Drugmaker Pfizer’s third-quarter profit plunged 38 percent as higher spending and a slew of acquisition-related charges more than offset higher sales, sending its shares down before the stock market opened.
The mediocre results missed Wall Street expectations, Pfizer lowered the top end of its 2016 profit forecast and it said it was scrapping development of a closely watched experimental cholesterol drug, partly due to reduced sales expectations.
Coming after Pfizer Inc.’s Sept. 26 announcement that it won’t split into two companies to accelerate growth — a move some investors and analysts had hoped would boost Pfizer’s lagging stock — Tuesday’s disappointed investors.
In trading Tuesday afternoon, shares fell 83 cents, or 2.6 percent, to $30.88.
“Some investors feel the company has careened from strategy to strategy over the past few years,” said Erik Gordon, a professor and pharmaceuticals analyst at University of Michigan’s Ross School of Business.
He said that included failed attempts at two mega-acquisitions — first of Britain’s AstraZeneca Plc in 2014 and this year of Ireland’s Allergan Plc — meant to slash Pfizer’s taxes, plus deals including this year’s purchase of cancer drugmaker Medivation and then abandoning its long-expected split into two companies.
Pfizer “has built shareholder value more on its wheeling and dealing” than on developing new medicines, Gordon added.
The biggest U.S.-based drugmaker said it discontinued bococizumab due to unimpressive results of late-stage testing and limited commercial prospects, an ominous sign as payers squeeze pharmaceutical companies amid public fury over soaring drug prices.

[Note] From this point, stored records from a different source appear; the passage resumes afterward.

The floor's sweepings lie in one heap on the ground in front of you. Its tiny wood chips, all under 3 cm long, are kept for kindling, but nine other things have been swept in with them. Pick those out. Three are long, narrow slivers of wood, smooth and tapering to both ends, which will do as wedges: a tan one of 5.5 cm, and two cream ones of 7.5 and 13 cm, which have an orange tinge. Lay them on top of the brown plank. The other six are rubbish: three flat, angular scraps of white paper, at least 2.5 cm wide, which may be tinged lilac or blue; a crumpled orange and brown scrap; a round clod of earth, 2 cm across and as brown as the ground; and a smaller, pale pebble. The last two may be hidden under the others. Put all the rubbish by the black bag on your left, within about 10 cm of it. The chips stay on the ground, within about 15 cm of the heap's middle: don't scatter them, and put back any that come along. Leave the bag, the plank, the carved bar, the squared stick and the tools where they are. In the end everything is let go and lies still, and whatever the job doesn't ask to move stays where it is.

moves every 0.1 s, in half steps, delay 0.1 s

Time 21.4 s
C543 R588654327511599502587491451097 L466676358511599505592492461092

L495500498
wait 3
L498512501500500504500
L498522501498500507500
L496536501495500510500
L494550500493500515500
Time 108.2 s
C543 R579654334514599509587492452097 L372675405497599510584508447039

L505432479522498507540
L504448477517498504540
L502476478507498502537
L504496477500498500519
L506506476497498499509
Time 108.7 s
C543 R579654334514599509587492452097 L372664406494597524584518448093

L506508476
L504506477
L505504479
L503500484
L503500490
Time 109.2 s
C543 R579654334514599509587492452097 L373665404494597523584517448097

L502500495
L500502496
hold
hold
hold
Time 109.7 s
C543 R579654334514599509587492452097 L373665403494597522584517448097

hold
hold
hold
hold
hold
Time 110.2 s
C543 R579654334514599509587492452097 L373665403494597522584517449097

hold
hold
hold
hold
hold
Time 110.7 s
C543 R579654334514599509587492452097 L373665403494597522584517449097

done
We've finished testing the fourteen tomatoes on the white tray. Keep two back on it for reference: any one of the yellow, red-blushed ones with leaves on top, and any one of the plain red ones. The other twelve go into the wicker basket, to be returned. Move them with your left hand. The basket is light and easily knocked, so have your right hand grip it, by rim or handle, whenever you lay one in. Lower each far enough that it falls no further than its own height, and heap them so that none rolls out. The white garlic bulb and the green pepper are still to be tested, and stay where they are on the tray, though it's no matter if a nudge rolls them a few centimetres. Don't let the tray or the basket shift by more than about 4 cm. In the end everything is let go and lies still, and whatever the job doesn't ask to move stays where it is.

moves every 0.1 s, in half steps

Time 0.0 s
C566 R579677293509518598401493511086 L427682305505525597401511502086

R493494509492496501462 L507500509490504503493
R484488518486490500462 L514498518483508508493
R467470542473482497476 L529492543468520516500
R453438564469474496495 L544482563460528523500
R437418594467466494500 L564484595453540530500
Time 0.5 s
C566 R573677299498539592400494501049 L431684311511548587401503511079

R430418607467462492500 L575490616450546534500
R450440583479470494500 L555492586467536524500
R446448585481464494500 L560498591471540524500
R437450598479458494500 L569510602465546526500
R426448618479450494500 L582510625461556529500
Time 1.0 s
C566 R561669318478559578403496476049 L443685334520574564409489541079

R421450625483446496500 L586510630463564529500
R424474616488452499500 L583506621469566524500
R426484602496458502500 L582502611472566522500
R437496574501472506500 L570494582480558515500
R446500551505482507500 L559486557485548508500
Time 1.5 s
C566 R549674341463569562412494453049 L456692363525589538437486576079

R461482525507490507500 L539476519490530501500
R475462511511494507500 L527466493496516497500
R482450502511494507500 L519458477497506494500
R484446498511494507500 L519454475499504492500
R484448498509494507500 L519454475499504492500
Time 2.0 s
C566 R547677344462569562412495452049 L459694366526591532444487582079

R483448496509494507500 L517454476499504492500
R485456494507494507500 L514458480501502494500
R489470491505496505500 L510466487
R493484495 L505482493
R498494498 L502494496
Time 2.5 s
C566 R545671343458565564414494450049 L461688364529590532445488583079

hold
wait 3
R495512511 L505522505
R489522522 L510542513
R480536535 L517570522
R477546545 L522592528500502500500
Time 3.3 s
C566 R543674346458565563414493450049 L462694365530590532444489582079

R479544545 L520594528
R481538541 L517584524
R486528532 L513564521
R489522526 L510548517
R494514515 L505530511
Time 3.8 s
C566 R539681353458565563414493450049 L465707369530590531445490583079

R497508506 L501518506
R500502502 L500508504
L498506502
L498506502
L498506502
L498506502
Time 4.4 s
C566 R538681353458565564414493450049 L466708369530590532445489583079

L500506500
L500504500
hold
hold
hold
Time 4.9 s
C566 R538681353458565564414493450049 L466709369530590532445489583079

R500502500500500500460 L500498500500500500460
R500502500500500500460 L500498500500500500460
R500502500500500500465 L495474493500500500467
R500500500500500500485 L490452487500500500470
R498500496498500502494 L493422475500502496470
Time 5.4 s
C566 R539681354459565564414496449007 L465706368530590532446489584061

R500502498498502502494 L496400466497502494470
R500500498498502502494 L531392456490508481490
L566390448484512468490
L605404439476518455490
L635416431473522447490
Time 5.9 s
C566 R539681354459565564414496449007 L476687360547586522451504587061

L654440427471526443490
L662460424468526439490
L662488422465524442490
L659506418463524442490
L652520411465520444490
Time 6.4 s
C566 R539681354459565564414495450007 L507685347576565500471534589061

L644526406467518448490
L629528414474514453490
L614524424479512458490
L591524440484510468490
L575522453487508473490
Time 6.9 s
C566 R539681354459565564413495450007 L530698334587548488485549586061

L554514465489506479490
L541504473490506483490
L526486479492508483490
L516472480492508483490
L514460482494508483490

Bococizumab is part of a new class of cholesterol medicines, PCSK-9 inhibitors, costing about $14,000 per year. Insurers are aggressively limiting patient access in favor of cheap generic cholesterol pills such as Pfizer’s former blockbuster Lipitor.
Sanford Bernstein analyst Dr. Tim Anderson wrote to investors that expectations for bococizumab were for sales of around $650 million by 2020, short of the $1 billion-a-year threshold for a blockbuster. But he noted scrapping the drug “was unexpected, and unusual given the late-stage of development of the product. It further narrows (Pfizer’s) already-thin pipeline.”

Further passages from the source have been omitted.